The UK’s Financial Conduct Authority (FCA) has joined forces with research and technology partners at the Turing Institute and Plenitude Consulting to create a synthetic dataset designed to enhance the fight against money laundering. This initiative tackles a long-standing obstacle in financial crime prevention: the difficulty of accessing realistic transaction data without compromising customer privacy or breaching strict data protection rules.
Money laundering remains a massive global problem, with estimates suggesting criminals move between 2 and 5 per cent of world GDP – roughly $800 billion to $2 trillion every year – through legitimate financial channels.
Traditional rule-based detection systems often struggle because suspicious activity typically spans multiple accounts, entities and transaction patterns rather than appearing in isolated events.
Banks and regulators have historically faced legal, ethical and technical barriers when trying to share or analyze real customer data for developing better tools.
Even anonymised records can lose critical behavioral signals or risk re-identification.
To overcome these hurdles, the FCA collaborated with the Alan Turing Institute, Plenitude Consulting and Napier AI on the Synthetic Data and Anti-Money Laundering project.
The team started with anonymised real-world transactional information from UK retail banking. Using advanced generation techniques – including the Adaptive and Iterative Mechanism (AIM) – they produced an entirely synthetic collection of customer profiles, accounts and transactions.

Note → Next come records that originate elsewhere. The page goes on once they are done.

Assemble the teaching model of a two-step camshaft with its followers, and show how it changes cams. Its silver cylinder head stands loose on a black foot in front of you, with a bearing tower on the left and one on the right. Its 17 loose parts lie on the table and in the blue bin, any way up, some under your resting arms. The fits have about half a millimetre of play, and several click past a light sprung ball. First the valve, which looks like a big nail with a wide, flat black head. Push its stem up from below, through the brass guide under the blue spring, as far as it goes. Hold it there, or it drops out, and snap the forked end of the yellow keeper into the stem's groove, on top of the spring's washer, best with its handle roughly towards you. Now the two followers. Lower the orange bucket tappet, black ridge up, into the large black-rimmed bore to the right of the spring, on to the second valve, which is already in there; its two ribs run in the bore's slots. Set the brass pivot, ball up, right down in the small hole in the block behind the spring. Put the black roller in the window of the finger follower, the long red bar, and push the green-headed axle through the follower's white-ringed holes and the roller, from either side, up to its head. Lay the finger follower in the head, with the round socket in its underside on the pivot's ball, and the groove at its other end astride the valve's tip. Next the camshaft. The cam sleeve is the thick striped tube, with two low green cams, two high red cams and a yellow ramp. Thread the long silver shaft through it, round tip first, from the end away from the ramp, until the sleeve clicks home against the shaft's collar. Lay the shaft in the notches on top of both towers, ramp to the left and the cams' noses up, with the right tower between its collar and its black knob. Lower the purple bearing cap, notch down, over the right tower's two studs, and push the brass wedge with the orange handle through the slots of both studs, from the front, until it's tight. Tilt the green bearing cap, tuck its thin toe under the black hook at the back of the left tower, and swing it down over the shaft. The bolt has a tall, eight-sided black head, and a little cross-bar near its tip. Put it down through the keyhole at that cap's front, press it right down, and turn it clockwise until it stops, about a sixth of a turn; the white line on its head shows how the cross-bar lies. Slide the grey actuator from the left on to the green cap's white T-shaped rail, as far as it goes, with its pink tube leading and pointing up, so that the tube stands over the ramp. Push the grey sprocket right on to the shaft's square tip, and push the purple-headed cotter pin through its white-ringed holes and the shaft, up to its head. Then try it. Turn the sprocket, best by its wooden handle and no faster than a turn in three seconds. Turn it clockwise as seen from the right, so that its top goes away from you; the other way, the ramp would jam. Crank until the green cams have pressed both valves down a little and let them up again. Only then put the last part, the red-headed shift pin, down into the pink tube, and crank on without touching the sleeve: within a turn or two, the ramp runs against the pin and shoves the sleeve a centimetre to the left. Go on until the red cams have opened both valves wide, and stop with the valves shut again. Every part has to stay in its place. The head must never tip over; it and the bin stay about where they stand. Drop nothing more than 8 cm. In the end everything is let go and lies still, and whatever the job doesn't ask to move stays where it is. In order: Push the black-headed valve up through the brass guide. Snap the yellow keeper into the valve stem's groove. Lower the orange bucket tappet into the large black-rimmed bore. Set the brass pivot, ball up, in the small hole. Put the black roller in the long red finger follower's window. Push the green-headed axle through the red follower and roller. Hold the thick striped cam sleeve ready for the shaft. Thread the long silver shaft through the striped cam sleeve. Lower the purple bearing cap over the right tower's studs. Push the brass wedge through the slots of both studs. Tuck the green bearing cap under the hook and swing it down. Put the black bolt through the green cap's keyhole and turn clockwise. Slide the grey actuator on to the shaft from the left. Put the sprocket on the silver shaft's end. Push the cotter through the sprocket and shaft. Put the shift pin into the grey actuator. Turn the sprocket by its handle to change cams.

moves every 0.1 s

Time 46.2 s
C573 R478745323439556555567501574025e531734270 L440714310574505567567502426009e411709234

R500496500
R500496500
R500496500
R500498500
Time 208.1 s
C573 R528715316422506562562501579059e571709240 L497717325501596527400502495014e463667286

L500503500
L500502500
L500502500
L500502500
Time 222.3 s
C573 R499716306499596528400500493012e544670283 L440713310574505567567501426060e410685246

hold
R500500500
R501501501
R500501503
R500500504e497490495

This dataset closely mirrors the statistical properties of genuine banking activity while deliberately incorporating a range of realistic money laundering typologies, such as structuring payments just below reporting thresholds, rapid layering of funds across linked accounts, circular “round-tripping” movements and high-risk cross-border transfers.

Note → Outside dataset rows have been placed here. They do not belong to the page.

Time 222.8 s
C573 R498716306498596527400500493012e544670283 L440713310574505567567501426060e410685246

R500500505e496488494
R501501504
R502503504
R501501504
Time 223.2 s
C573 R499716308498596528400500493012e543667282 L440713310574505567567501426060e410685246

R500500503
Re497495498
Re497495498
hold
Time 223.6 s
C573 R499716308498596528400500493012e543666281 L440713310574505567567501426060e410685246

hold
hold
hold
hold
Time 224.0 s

Differential privacy controls were embedded throughout to guarantee that no individual or specific transaction can be reverse-engineered.
Early evaluations confirm the dataset maintains high statistical fidelity to the original source material, preserves complex relational patterns essential for detection testing, and successfully embeds detectable laundering scenarios of varying sophistication.
While it cannot replicate every unknown criminal tactic, it provides a safe, shareable environment that closely replicates real market conditions.
The project partners contributed complementary strengths: the Turing Institute brought deep expertise in privacy-preserving synthetic data methods, Plenitude offered specialist financial crime knowledge, and Napier AI supplied practical technology experience in detection systems.
The FCA provided regulatory oversight and strategic direction. This synthetic resource will now be released through the FCA’s Digital Sandbox platform.
It forms the centerpiece of an upcoming Synthetic Data AML Solution Sprint, where participating firms can test and showcase innovative detection technologies – particularly those powered by artificial intelligence – without ever handling live customer information.
Applications for the sprint close on 26 April 2026. The exercise is expected to accelerate the development of more effective, data-driven compliance tools, level the playing field for smaller innovators, and generate valuable evidence for future regulatory approaches.
By demonstrating that synthetic data can serve as a reliable, privacy-first substitute for real datasets, the project marks a significant step forward in the UK’s broader strategy to harness technology against economic crime.
Regulators anticipate it will encourage faster experimentation, stronger collaboration across the industry, and ultimately a more resilient financial system that better protects customers and markets from illicit finance.
The dataset is intended as a complementary resource rather than a complete replacement for operational data, with plans for regular updates to keep pace with evolving threats.